I switched off the TV and headed to the basement. My guilt gave me no other choice, even though I’d prefer a very long nap.

The fifteen minutes I spent Saturday morning before meeting Rob and Rosa for breakfast, were the first time I’d made it more than halfway down the stairs since Rachel had killed herself. There were simply too many reminders of my beautiful and brilliant wife.

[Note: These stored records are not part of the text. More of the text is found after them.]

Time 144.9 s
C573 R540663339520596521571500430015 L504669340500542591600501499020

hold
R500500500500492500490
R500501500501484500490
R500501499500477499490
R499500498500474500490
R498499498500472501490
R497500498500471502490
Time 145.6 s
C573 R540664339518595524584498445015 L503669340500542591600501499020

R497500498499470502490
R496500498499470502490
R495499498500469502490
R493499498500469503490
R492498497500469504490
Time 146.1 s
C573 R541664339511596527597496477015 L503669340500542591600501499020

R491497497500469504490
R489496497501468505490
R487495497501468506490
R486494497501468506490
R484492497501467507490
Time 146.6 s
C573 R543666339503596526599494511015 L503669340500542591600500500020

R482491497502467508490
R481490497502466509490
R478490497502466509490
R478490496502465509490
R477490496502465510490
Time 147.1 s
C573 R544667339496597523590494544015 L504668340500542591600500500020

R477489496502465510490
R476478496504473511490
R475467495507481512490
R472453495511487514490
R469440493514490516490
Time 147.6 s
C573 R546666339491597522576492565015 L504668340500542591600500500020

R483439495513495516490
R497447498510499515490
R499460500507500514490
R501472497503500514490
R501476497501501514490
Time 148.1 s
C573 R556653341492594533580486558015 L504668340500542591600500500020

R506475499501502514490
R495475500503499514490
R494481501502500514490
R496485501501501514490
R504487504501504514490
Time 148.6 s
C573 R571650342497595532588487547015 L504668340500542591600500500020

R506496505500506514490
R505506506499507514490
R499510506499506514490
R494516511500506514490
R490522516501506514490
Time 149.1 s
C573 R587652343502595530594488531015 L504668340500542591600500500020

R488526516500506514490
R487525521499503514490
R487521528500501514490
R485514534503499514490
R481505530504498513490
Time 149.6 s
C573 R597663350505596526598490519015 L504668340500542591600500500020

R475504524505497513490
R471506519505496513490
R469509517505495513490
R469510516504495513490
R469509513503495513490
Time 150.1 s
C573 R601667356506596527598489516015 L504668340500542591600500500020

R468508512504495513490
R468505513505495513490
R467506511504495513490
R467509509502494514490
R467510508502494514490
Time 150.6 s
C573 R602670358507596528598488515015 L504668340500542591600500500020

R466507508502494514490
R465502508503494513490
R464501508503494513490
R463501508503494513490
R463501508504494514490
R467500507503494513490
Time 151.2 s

She had aptly named the twenty-by-twenty-foot space “The Cave,” after we’d moved here mid-summer 2000. By the following January, she’d secured a job at Amity Regional High School and hired the carpenter husband of the school’s secretary. The man, Carlton I believe, had done an excellent job building and installing hundreds of feet of shelving on the four walls inclusive of a built-in desk. A few months later, Rachel had Carlton return and build waist-high cabinets topped with a basic Formica countertop. She naturalized the room by hanging a dozen landscape paintings along the unobstructed paneled walls above the countertops.

Other than a single, chain-pull bulb dangling from the center of the room’s ceiling, the only other light was a three-foot double fluorescent hanging low above her narrow desk and secured by the shelf above. Just like Saturday, I’d brought my flashlight to scan the fully stocked shelves.

After pulling the chain and flipping the fluorescent toggle switch, I sat at Rachel’s desk. Her chair was cloth, maroon-colored, and cheap. It was mobile, with a set of three rollers attached to the base. The seat and back were soft and adjustable. I tried to recall the last time I’d seen her sitting here. I fought sadness and a low rumbling portent of sickness when I recalled it was less than two weeks until the first anniversary of her death. It was the day after Thanksgiving, truly Black Friday. I literally shook my head, refusing to go there.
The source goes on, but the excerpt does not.